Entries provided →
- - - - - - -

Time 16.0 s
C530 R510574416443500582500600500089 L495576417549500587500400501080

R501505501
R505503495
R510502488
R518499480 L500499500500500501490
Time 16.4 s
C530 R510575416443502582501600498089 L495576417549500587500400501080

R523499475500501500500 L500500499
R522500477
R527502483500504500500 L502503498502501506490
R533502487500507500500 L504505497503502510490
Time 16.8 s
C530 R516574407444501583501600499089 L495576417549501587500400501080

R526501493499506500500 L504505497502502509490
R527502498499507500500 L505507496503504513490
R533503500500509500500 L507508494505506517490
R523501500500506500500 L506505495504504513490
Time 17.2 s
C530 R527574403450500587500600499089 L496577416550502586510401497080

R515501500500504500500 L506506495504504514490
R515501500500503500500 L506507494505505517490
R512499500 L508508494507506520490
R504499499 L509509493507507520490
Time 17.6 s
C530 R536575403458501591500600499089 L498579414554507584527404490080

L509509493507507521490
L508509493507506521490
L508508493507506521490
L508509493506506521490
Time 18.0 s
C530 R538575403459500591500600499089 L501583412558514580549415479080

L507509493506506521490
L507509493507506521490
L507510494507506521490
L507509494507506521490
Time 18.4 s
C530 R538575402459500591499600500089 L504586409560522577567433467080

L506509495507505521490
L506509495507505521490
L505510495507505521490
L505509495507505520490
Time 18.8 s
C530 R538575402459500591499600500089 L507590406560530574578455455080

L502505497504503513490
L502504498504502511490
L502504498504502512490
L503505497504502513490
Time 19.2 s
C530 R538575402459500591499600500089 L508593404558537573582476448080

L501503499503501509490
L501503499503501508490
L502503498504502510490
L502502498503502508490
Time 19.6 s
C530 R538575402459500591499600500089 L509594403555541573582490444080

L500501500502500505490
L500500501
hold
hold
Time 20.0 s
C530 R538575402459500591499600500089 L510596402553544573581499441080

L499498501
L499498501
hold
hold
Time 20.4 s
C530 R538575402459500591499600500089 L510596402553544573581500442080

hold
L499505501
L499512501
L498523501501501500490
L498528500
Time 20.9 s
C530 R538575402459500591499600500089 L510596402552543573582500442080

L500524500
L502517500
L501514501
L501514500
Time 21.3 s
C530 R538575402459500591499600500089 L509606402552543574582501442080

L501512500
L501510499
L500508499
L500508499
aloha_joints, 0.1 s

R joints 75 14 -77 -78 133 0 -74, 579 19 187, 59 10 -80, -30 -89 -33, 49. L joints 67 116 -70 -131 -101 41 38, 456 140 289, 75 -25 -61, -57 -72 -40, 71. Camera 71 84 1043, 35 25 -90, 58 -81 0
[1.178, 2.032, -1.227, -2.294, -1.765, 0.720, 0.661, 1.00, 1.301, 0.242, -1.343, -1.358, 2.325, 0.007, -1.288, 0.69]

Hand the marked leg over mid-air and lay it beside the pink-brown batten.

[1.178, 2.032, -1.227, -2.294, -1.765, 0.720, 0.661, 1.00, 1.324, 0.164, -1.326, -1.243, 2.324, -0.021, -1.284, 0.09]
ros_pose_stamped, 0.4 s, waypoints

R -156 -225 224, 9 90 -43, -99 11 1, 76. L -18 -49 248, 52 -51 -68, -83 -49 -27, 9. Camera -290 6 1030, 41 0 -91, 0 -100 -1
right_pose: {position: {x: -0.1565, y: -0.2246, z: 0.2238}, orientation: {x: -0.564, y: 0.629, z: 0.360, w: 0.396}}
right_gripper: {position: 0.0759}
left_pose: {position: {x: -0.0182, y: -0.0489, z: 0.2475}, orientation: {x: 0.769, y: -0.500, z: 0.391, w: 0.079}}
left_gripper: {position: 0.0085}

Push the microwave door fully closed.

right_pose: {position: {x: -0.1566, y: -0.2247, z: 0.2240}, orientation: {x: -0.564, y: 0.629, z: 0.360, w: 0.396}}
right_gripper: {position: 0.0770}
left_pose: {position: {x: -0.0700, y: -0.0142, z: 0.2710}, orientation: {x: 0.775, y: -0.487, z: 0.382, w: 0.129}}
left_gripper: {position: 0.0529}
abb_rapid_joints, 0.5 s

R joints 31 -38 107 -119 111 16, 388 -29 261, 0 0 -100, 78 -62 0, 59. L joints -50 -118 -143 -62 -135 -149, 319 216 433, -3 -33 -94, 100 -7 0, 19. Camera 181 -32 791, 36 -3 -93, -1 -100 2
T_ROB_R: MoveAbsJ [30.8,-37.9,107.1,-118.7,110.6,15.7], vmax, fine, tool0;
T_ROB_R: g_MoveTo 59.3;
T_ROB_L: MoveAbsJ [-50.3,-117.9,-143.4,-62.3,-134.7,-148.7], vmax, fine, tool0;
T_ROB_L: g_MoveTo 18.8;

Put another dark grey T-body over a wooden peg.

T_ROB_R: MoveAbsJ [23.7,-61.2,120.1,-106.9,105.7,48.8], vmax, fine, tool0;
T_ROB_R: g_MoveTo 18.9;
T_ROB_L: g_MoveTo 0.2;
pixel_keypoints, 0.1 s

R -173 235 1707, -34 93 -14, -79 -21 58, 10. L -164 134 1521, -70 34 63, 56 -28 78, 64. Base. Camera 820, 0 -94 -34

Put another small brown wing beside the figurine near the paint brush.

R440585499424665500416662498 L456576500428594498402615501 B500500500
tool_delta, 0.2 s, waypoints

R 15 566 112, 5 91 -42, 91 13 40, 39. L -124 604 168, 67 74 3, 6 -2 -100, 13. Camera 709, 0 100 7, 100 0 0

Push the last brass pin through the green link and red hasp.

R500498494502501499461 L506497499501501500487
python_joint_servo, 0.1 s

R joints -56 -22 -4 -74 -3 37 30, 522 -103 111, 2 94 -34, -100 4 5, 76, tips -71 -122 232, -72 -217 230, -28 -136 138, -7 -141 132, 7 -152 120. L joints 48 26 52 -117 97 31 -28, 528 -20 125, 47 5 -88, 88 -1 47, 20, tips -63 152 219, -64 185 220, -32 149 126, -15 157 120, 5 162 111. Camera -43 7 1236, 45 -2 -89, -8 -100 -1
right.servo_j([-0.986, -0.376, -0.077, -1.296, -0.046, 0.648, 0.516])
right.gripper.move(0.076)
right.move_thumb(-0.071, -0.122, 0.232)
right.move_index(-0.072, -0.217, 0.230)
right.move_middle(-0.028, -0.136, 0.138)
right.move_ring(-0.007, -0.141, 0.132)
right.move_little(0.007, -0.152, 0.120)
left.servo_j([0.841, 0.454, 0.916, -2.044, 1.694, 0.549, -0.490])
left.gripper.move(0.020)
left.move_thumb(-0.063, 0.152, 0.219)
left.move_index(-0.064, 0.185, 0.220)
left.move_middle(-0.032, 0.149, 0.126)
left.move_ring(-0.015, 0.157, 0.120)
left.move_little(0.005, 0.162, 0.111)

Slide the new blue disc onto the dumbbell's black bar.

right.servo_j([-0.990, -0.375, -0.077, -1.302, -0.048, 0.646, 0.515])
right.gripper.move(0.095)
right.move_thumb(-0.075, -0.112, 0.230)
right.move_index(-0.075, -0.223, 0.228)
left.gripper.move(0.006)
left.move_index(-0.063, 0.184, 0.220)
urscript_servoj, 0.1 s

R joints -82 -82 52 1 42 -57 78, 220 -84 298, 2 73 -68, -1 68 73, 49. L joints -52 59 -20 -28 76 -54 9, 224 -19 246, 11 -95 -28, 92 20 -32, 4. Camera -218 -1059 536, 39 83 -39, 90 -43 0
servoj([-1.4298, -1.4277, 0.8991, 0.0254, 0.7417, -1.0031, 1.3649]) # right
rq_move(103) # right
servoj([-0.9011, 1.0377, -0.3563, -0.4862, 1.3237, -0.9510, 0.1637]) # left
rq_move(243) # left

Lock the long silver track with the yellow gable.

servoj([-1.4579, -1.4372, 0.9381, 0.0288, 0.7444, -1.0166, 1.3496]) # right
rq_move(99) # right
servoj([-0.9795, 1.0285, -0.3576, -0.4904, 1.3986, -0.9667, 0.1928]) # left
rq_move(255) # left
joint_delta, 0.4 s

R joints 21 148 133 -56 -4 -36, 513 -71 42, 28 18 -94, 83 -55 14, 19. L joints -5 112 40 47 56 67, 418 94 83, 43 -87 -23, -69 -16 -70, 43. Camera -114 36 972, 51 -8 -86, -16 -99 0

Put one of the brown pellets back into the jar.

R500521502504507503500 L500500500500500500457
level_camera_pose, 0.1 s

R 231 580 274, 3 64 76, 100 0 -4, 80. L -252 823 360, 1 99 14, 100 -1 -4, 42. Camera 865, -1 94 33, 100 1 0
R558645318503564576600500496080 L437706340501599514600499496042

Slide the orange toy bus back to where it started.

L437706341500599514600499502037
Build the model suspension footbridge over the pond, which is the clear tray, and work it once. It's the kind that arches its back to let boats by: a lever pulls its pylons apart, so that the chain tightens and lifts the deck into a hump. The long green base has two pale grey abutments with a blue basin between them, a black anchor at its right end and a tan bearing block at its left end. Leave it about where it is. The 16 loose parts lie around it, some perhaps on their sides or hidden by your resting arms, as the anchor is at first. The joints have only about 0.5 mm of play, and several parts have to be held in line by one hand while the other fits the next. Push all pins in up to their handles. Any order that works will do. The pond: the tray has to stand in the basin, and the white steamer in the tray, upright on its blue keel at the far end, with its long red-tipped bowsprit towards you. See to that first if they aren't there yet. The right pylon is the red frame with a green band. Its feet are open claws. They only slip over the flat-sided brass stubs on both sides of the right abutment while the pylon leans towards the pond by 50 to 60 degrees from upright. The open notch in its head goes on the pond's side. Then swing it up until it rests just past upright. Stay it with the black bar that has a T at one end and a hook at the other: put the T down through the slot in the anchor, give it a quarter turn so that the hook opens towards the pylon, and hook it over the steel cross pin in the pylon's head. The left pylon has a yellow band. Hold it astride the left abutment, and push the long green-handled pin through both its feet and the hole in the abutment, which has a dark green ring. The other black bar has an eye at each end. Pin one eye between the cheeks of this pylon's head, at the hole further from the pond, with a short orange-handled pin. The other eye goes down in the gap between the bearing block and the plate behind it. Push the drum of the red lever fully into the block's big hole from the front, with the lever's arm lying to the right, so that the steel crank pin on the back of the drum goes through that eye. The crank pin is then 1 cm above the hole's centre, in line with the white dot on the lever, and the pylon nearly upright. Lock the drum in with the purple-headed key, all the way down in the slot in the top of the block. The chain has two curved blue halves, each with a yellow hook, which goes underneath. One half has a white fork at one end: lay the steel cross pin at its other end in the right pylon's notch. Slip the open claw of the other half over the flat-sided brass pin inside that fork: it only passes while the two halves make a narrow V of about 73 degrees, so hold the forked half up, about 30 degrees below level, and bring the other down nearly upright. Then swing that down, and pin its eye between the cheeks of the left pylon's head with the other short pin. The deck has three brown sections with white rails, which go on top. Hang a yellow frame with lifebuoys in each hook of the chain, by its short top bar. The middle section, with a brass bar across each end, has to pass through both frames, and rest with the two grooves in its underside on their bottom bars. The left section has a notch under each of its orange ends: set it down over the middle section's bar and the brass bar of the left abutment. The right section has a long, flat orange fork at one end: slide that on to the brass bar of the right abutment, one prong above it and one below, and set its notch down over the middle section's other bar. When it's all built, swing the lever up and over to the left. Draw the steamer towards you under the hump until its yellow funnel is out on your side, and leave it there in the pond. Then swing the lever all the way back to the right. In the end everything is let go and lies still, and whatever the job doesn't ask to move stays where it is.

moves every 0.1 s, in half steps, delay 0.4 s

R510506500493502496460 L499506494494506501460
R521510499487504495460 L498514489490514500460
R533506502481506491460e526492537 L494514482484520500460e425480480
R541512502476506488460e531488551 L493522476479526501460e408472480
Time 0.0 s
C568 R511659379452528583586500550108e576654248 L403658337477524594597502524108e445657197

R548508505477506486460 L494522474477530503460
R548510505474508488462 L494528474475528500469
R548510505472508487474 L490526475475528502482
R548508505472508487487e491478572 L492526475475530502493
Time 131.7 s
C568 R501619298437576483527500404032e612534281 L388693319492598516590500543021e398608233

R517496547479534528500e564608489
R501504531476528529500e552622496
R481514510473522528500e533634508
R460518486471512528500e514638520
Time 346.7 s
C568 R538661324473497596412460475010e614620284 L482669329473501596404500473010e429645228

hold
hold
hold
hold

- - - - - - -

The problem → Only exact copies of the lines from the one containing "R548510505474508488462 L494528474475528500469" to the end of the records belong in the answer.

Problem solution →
R548510505474508488462 L494528474475528500469
R548510505472508487474 L490526475475528502482
R548508505472508487487e491478572 L492526475475530502493
Time 131.7 s
C568 R501619298437576483527500404032e612534281 L388693319492598516590500543021e398608233

R517496547479534528500e564608489
R501504531476528529500e552622496
R481514510473522528500e533634508
R460518486471512528500e514638520
Time 346.7 s
C568 R538661324473497596412460475010e614620284 L482669329473501596404500473010e429645228

hold
hold
hold
hold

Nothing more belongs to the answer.